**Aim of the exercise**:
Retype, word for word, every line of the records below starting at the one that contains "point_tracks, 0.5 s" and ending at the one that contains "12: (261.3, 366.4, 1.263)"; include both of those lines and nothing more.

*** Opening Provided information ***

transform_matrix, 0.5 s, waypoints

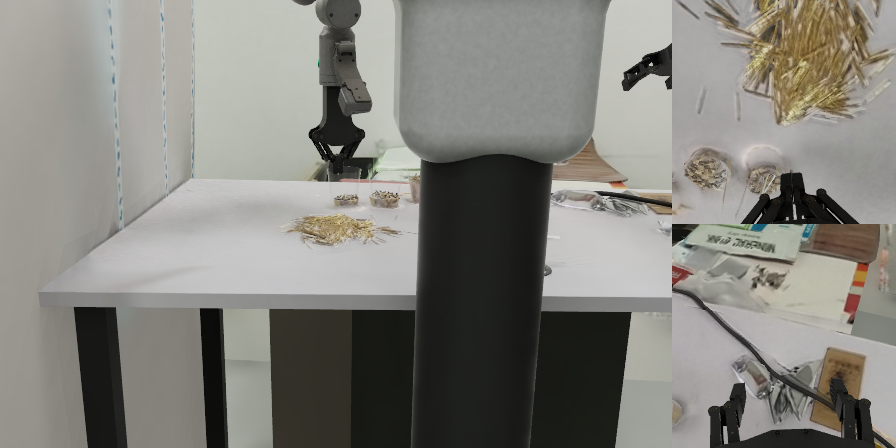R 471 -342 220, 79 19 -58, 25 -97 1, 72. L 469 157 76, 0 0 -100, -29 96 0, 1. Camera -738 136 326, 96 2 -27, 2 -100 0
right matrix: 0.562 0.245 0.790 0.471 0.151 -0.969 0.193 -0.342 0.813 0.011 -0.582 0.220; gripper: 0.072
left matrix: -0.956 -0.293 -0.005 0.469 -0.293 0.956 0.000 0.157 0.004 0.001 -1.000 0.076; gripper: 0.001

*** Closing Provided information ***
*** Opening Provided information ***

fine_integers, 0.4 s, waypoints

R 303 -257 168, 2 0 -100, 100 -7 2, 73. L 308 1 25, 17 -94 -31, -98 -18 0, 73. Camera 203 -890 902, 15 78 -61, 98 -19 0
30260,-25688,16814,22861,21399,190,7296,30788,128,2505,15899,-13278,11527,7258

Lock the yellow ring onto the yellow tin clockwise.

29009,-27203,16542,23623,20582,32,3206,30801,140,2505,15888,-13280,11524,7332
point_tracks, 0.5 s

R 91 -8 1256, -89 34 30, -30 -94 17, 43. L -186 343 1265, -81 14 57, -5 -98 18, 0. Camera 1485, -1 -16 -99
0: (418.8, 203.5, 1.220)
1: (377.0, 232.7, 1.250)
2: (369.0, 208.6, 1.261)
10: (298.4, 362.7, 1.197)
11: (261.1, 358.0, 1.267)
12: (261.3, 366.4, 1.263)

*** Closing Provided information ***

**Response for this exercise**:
point_tracks, 0.5 s

R 91 -8 1256, -89 34 30, -30 -94 17, 43. L -186 343 1265, -81 14 57, -5 -98 18, 0. Camera 1485, -1 -16 -99
0: (418.8, 203.5, 1.220)
1: (377.0, 232.7, 1.250)
2: (369.0, 208.6, 1.261)
10: (298.4, 362.7, 1.197)
11: (261.1, 358.0, 1.267)
12: (261.3, 366.4, 1.263)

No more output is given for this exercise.